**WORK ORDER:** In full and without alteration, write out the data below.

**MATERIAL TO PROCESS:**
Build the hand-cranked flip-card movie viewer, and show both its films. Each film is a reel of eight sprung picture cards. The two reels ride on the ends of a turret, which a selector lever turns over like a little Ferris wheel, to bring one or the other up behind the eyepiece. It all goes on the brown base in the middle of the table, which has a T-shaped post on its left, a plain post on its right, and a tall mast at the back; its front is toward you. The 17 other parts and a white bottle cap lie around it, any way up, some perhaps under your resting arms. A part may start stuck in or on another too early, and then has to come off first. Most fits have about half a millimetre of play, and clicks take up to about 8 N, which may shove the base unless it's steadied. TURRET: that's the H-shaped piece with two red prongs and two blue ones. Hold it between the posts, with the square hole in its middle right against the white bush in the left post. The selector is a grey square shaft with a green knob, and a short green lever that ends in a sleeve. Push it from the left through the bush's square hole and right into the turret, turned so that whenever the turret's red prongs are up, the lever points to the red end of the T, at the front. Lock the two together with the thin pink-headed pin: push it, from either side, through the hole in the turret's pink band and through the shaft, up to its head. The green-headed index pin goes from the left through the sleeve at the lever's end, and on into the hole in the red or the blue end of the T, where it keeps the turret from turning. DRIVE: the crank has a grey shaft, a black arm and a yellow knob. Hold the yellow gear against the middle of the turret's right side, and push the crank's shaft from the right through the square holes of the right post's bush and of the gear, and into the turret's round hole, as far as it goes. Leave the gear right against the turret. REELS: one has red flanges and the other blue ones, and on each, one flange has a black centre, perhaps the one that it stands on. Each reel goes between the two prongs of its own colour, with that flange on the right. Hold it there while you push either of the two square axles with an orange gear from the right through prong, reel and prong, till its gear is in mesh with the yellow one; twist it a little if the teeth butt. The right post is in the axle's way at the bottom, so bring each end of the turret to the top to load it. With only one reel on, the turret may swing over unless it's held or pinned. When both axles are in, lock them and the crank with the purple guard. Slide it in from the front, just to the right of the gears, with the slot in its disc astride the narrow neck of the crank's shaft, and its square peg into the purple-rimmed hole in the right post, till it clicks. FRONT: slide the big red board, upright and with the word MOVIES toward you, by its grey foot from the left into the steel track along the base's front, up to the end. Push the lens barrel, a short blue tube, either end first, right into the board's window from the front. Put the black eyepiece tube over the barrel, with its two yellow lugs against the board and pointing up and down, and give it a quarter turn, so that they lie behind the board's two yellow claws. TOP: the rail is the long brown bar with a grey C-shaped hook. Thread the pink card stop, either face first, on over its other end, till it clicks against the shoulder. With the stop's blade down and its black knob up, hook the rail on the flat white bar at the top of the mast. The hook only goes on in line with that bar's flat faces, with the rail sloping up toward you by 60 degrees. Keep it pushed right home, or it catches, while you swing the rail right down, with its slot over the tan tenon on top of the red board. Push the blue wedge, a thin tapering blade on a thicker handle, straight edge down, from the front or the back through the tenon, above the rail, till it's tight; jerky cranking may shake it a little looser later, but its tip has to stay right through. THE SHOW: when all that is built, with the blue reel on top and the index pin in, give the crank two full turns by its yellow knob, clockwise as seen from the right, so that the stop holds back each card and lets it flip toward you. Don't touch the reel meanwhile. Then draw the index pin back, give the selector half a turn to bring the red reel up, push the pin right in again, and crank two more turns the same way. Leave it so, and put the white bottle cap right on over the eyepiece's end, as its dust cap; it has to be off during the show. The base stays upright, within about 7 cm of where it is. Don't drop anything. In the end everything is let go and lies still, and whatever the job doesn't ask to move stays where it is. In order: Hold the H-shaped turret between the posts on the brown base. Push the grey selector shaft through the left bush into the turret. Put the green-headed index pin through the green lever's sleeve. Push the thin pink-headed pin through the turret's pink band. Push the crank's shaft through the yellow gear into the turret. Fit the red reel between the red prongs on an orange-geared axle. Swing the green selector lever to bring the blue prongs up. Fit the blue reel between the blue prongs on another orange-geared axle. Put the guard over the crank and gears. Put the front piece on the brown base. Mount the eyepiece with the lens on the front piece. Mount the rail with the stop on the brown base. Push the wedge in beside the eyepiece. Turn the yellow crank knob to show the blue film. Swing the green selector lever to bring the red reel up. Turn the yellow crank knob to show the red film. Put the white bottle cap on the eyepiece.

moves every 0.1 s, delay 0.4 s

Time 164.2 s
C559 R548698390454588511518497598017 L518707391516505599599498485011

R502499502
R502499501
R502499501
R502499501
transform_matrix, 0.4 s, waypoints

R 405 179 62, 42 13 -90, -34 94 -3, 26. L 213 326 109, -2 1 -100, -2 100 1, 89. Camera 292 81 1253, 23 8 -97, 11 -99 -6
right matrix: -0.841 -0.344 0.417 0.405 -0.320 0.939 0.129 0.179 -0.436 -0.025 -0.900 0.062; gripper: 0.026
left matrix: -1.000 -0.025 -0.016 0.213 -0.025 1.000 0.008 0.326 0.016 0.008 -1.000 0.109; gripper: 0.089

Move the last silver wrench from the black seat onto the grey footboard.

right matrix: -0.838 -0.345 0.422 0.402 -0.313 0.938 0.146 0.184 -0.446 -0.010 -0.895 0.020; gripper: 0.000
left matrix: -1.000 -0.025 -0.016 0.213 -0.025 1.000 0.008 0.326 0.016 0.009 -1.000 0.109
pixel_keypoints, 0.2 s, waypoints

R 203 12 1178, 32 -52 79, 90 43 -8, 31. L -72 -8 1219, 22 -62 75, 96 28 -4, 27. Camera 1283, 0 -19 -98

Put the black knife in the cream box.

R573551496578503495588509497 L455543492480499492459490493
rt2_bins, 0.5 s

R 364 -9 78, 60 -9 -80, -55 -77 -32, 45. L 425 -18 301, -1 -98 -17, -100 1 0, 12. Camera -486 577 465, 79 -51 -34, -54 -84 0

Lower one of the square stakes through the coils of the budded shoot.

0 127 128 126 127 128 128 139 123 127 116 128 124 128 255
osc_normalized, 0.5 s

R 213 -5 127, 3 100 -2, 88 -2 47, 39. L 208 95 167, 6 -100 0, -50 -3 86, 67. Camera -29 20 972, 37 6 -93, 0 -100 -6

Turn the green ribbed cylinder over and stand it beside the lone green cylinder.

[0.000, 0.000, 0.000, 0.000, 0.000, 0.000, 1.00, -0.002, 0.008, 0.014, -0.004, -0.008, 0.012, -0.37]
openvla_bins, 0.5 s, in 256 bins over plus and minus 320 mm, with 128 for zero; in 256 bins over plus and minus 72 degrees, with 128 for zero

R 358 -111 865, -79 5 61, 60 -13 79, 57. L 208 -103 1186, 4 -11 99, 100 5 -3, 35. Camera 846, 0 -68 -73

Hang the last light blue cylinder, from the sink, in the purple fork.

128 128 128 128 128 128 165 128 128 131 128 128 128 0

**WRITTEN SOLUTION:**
Build the hand-cranked flip-card movie viewer, and show both its films. Each film is a reel of eight sprung picture cards. The two reels ride on the ends of a turret, which a selector lever turns over like a little Ferris wheel, to bring one or the other up behind the eyepiece. It all goes on the brown base in the middle of the table, which has a T-shaped post on its left, a plain post on its right, and a tall mast at the back; its front is toward you. The 17 other parts and a white bottle cap lie around it, any way up, some perhaps under your resting arms. A part may start stuck in or on another too early, and then has to come off first. Most fits have about half a millimetre of play, and clicks take up to about 8 N, which may shove the base unless it's steadied. TURRET: that's the H-shaped piece with two red prongs and two blue ones. Hold it between the posts, with the square hole in its middle right against the white bush in the left post. The selector is a grey square shaft with a green knob, and a short green lever that ends in a sleeve. Push it from the left through the bush's square hole and right into the turret, turned so that whenever the turret's red prongs are up, the lever points to the red end of the T, at the front. Lock the two together with the thin pink-headed pin: push it, from either side, through the hole in the turret's pink band and through the shaft, up to its head. The green-headed index pin goes from the left through the sleeve at the lever's end, and on into the hole in the red or the blue end of the T, where it keeps the turret from turning. DRIVE: the crank has a grey shaft, a black arm and a yellow knob. Hold the yellow gear against the middle of the turret's right side, and push the crank's shaft from the right through the square holes of the right post's bush and of the gear, and into the turret's round hole, as far as it goes. Leave the gear right against the turret. REELS: one has red flanges and the other blue ones, and on each, one flange has a black centre, perhaps the one that it stands on. Each reel goes between the two prongs of its own colour, with that flange on the right. Hold it there while you push either of the two square axles with an orange gear from the right through prong, reel and prong, till its gear is in mesh with the yellow one; twist it a little if the teeth butt. The right post is in the axle's way at the bottom, so bring each end of the turret to the top to load it. With only one reel on, the turret may swing over unless it's held or pinned. When both axles are in, lock them and the crank with the purple guard. Slide it in from the front, just to the right of the gears, with the slot in its disc astride the narrow neck of the crank's shaft, and its square peg into the purple-rimmed hole in the right post, till it clicks. FRONT: slide the big red board, upright and with the word MOVIES toward you, by its grey foot from the left into the steel track along the base's front, up to the end. Push the lens barrel, a short blue tube, either end first, right into the board's window from the front. Put the black eyepiece tube over the barrel, with its two yellow lugs against the board and pointing up and down, and give it a quarter turn, so that they lie behind the board's two yellow claws. TOP: the rail is the long brown bar with a grey C-shaped hook. Thread the pink card stop, either face first, on over its other end, till it clicks against the shoulder. With the stop's blade down and its black knob up, hook the rail on the flat white bar at the top of the mast. The hook only goes on in line with that bar's flat faces, with the rail sloping up toward you by 60 degrees. Keep it pushed right home, or it catches, while you swing the rail right down, with its slot over the tan tenon on top of the red board. Push the blue wedge, a thin tapering blade on a thicker handle, straight edge down, from the front or the back through the tenon, above the rail, till it's tight; jerky cranking may shake it a little looser later, but its tip has to stay right through. THE SHOW: when all that is built, with the blue reel on top and the index pin in, give the crank two full turns by its yellow knob, clockwise as seen from the right, so that the stop holds back each card and lets it flip toward you. Don't touch the reel meanwhile. Then draw the index pin back, give the selector half a turn to bring the red reel up, push the pin right in again, and crank two more turns the same way. Leave it so, and put the white bottle cap right on over the eyepiece's end, as its dust cap; it has to be off during the show. The base stays upright, within about 7 cm of where it is. Don't drop anything. In the end everything is let go and lies still, and whatever the job doesn't ask to move stays where it is. In order: Hold the H-shaped turret between the posts on the brown base. Push the grey selector shaft through the left bush into the turret. Put the green-headed index pin through the green lever's sleeve. Push the thin pink-headed pin through the turret's pink band. Push the crank's shaft through the yellow gear into the turret. Fit the red reel between the red prongs on an orange-geared axle. Swing the green selector lever to bring the blue prongs up. Fit the blue reel between the blue prongs on another orange-geared axle. Put the guard over the crank and gears. Put the front piece on the brown base. Mount the eyepiece with the lens on the front piece. Mount the rail with the stop on the brown base. Push the wedge in beside the eyepiece. Turn the yellow crank knob to show the blue film. Swing the green selector lever to bring the red reel up. Turn the yellow crank knob to show the red film. Put the white bottle cap on the eyepiece.

moves every 0.1 s, delay 0.4 s

Time 164.2 s
C559 R548698390454588511518497598017 L518707391516505599599498485011

R502499502
R502499501
R502499501
R502499501
transform_matrix, 0.4 s, waypoints

R 405 179 62, 42 13 -90, -34 94 -3, 26. L 213 326 109, -2 1 -100, -2 100 1, 89. Camera 292 81 1253, 23 8 -97, 11 -99 -6
right matrix: -0.841 -0.344 0.417 0.405 -0.320 0.939 0.129 0.179 -0.436 -0.025 -0.900 0.062; gripper: 0.026
left matrix: -1.000 -0.025 -0.016 0.213 -0.025 1.000 0.008 0.326 0.016 0.008 -1.000 0.109; gripper: 0.089

Move the last silver wrench from the black seat onto the grey footboard.

right matrix: -0.838 -0.345 0.422 0.402 -0.313 0.938 0.146 0.184 -0.446 -0.010 -0.895 0.020; gripper: 0.000
left matrix: -1.000 -0.025 -0.016 0.213 -0.025 1.000 0.008 0.326 0.016 0.009 -1.000 0.109
pixel_keypoints, 0.2 s, waypoints

R 203 12 1178, 32 -52 79, 90 43 -8, 31. L -72 -8 1219, 22 -62 75, 96 28 -4, 27. Camera 1283, 0 -19 -98

Put the black knife in the cream box.

R573551496578503495588509497 L455543492480499492459490493
rt2_bins, 0.5 s

R 364 -9 78, 60 -9 -80, -55 -77 -32, 45. L 425 -18 301, -1 -98 -17, -100 1 0, 12. Camera -486 577 465, 79 -51 -34, -54 -84 0

Lower one of the square stakes through the coils of the budded shoot.

0 127 128 126 127 128 128 139 123 127 116 128 124 128 255
osc_normalized, 0.5 s

R 213 -5 127, 3 100 -2, 88 -2 47, 39. L 208 95 167, 6 -100 0, -50 -3 86, 67. Camera -29 20 972, 37 6 -93, 0 -100 -6

Turn the green ribbed cylinder over and stand it beside the lone green cylinder.

[0.000, 0.000, 0.000, 0.000, 0.000, 0.000, 1.00, -0.002, 0.008, 0.014, -0.004, -0.008, 0.012, -0.37]
openvla_bins, 0.5 s, in 256 bins over plus and minus 320 mm, with 128 for zero; in 256 bins over plus and minus 72 degrees, with 128 for zero

R 358 -111 865, -79 5 61, 60 -13 79, 57. L 208 -103 1186, 4 -11 99, 100 5 -3, 35. Camera 846, 0 -68 -73

Hang the last light blue cylinder, from the sink, in the purple fork.

128 128 128 128 128 128 165 128 128 131 128 128 128 0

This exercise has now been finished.